– Благодарствую за прекрасные слова, барон! – выкрикнул тот вслед им.
Гаврила Емельянович при появлении в кабинете барона со спутницей вышел из-за стола, развел руки, двинулся им навстречу.
– Боже… Барон! Сколько студеных зим и знойных месяцев прошло после нашей последней встречи?! – приобнял, заглянул в глаза. – Вы решили вычеркнуть меня из своей жизни?
– Если вычеркну, то только кровью! – отшутился Красинский.
Филимонов громко рассмеялся.
– Это почти как клятва! Да, да! Только кровью! – и тут же перевел взгляд на Таббу. – Я сойду с ума. Барон, что вы со мной делаете?! Кто эта восхитительная барышня?.. Мадемуазель, кто вы?
– Жозефина Бэрримор, – грудным голосом произнесла девушка, подавая руку.
– Вы англичанка?
– По отцу.
– Но вы в совершенстве владеете русским!
– Потому что я выросла в России.
– Но голос… Боже праведный, какой голос! Вы – актриса?
– Слишком много вопросов для первого раза, – улыбнулась гостья.
– Но я все равно не успокоюсь! – Гаврила Емельянович снова поцеловал руку, перевел взгляд на Красинского. – Барон, признавайтесь – кто это чудо и зачем вы разбиваете мое несчастное сердце?!
– По-моему, Жозефина ответила почти на все ваши вопросы.
– Нет, не на все! – воскликнул директор. – В вас, мадемуазель, заложен талант актрисы! По стати, голосу, манерам! Неужели никогда не выходили на сцену?
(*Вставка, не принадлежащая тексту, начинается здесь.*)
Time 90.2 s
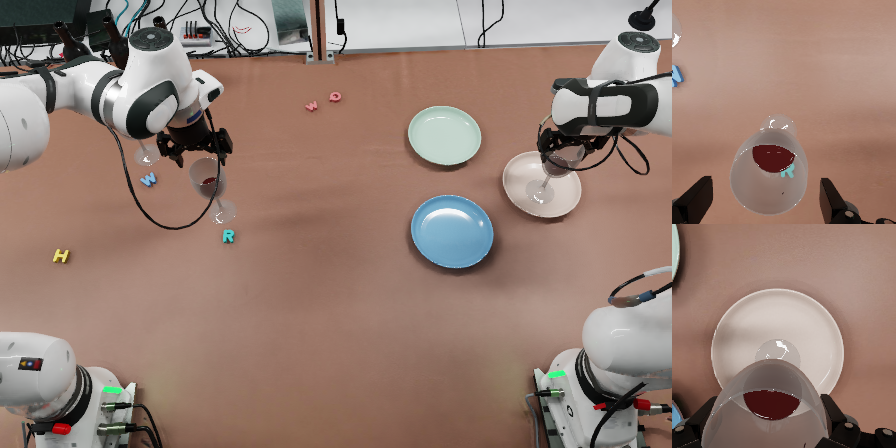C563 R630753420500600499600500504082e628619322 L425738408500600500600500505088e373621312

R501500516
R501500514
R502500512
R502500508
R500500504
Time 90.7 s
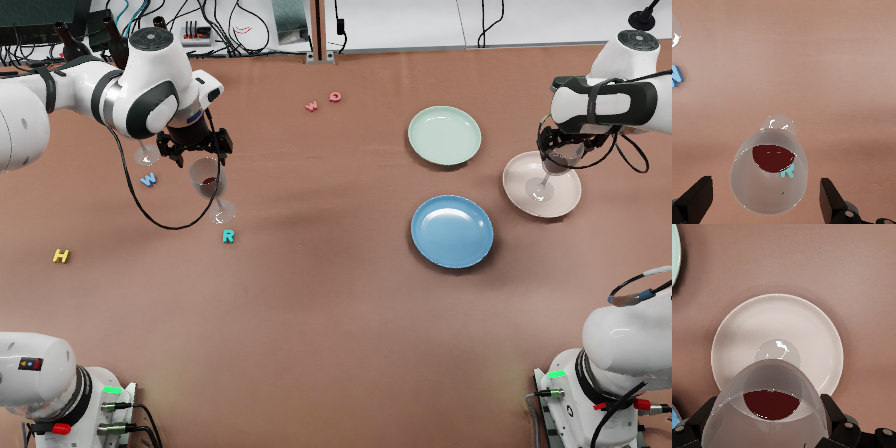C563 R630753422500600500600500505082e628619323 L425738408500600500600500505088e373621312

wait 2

– В девичестве. В имении папеньки.
Филимонов повернулся к Красинскому.
– Обещайте, барон! Вы дадите мне возможность вывести хотя бы раз вашу прелесть на подмостки! Пусть ощутит запах кулис, оркестровую яму, пугающую глубину зала! И она навсегда останется пленницей театра!
– У вас, Гаврила Емельяныч, таких пленниц более чем достаточно!
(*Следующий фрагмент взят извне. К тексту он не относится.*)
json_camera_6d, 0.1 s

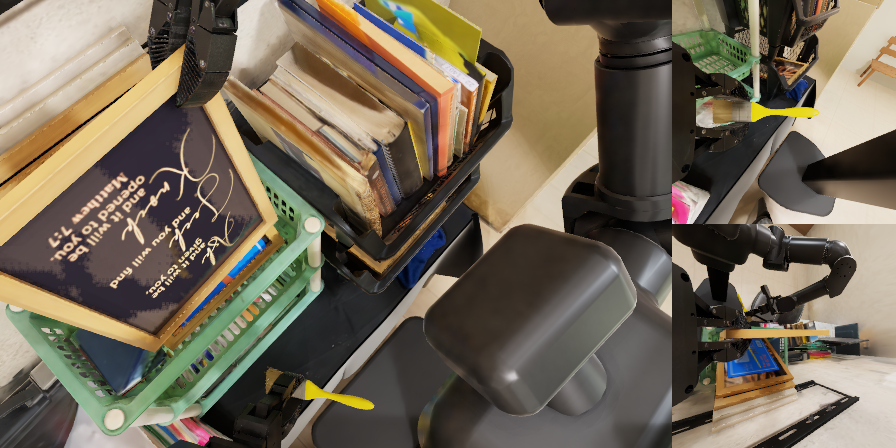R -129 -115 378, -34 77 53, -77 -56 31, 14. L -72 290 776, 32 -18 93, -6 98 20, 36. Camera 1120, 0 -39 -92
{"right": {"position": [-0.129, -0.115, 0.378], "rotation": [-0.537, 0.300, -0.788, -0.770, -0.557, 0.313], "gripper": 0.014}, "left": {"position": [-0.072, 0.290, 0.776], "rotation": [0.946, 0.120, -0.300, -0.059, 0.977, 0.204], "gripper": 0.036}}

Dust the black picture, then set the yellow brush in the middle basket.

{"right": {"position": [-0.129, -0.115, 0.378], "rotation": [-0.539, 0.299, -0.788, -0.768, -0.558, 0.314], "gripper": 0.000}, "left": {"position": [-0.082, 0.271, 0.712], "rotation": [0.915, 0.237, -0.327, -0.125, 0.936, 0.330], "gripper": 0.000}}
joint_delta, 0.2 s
– Ах, оставьте! Не добивайте мою раненую душу, барон! Кто? Где они эти неслыханные голоса и пластика, от которых театр сходил бы с ума.
– Ну, к примеру, ваша новая прима мадемуазель Добровольская. Разве она плоха?
– Без комментариев, разрешите?! Нет, она прелестна! Даже талантлива! Но не то!.. Не то! Разве можно сравнить ее с некогда потрясавшей эти стены госпожой Бессмертной? Вы помните ее?
– Разумеется. Лично ждал с цветами, сходя с ума!
– Да разве только вы сходили с ума? Весь Петербург!.. Россия сходила с ума!
– И где же сейчас ваша любимая прима? – спросила Табба, глядя на директора сквозь изящные очки…
– Бог ее знает, – развел руками Гаврила Емельянович. – Пропала, исчезла, канула! Сочиняется много глупостей, но никто достоверно ничего сказать не может, – оглянулся, показал в сторону двери. – Видали швейцара на ступеньках?
– Молодой симпатичный господин, – кивнул барон.
– Молодой, симпатичный?.. Мразь! Именно на совести этого прохвоста лежит судьба моей любимицы…Неужели не слышали? Любовь, дикая ревность и в итоге револьвер! Половину лица снес, сволочь!
– Вы взяли его на работу?
– А куда денешься?.. Жалко стало. Просился было снова в артисты, но кто ж его возьмет. Во-первых, бездарен. Во-вторых, вдруг опять в кого-нибудь пальнет!
Послышался третий звонок, директор засуетился. – Все, господа, пора! Обморока не обещаю, но настроение поднимется, – проводил до двери, достал из карманчика визитку, шутливо погрозил Таббе: – Смотрите, смертельно обижусь, если не позвоните!.. Обещайте! Вы можете пройти мимо своей судьбы… В этих стенах может родиться новая прима! Позвольте этой прелести откликнуться на мою просьбу!
Тот рассмеялся.
– Для полезного дела, разумеется, позволю. Но не более! Я ревнив до неприличия!
– Ни малейшего повода, барон, для ревности не будет, – приблизил к нему лицо директор. – Вы ведь, сударь, меня знаете. Чист и кристален, как рождественский снег!